Al darse cuenta del valor del aceite de oliva, los romanos contribuyeron a la difusión del olivo por los territorios de su imperio. El comercio creció aún más y los barcos romanos transportaban grandes cantidades de aceite en zonas donde no se cultivaban olivos, o en zonas donde había escasez de aceite de oliva debido a la baja producción. Fue el periodo en el que se desarrollaron nuevas técnicas de extracción de aceitunas y se avanzó mucho en la difusión de los conocimientos relacionados con el olivo.

En la época bizantina se mantuvieron los centros tradicionales de cultivo del olivo, mientras que los olivares de los monasterios cristianos suponían una gran parte de la producción total. La distribución del aceite de oliva seguía los antiguos esquemas: se almacenaba en tinajas especiales, se cargaba en embarcaciones y se llevaba a los principales centros urbanos o a cualquier lugar donde aumentara la demanda. La necesidad de luz (iluminación de templos, palacios y casas), junto con otros usos, creaba una demanda creciente, por lo que el Imperio era continuamente deficitario en aceite de oliva. No es de extrañar, por tanto, que a menudo las autoridades prohibieran las exportaciones, a pesar de que el Imperio Bizantino era el mayor exportador de aceite de oliva del mundo.

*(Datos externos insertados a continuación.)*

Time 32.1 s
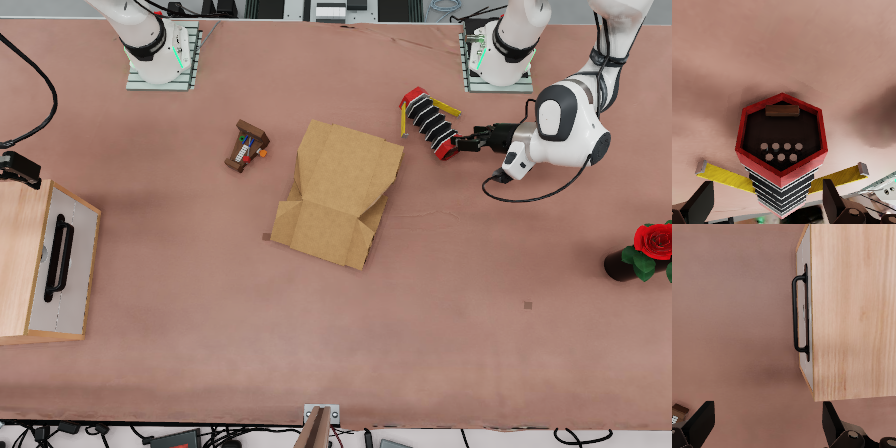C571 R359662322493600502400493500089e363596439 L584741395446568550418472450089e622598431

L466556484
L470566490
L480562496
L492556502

En los años del Imperio Otomano se produjo un nuevo aumento del comercio de aceite de oliva y se desarrolló el transporte marítimo, facilitando las rutas marítimas desde el Mar Egeo hasta Europa Occidental. En la época de la ocupación otomana, el comercio del aceite no sólo reforzó las economías locales, sino que también impulsó la producción de jabón, lo que a su vez creó dinámicas unidades de fabricación. En las regiones productoras de petróleo, como Creta, se fueron instalando consulados de países europeos. En el siglo XVIII, las exportaciones de aceite suministran a los mercados europeos no sólo un producto comestible, sino también la materia prima para la producción de jabón. Esto marca el establecimiento de ABEA por el químico francés Julio Deis a finales del siglo XIX en Nea Hora, con el objetivo de exportar el orujo en Marsella, el más poderoso centro industrial de jabón de esa época.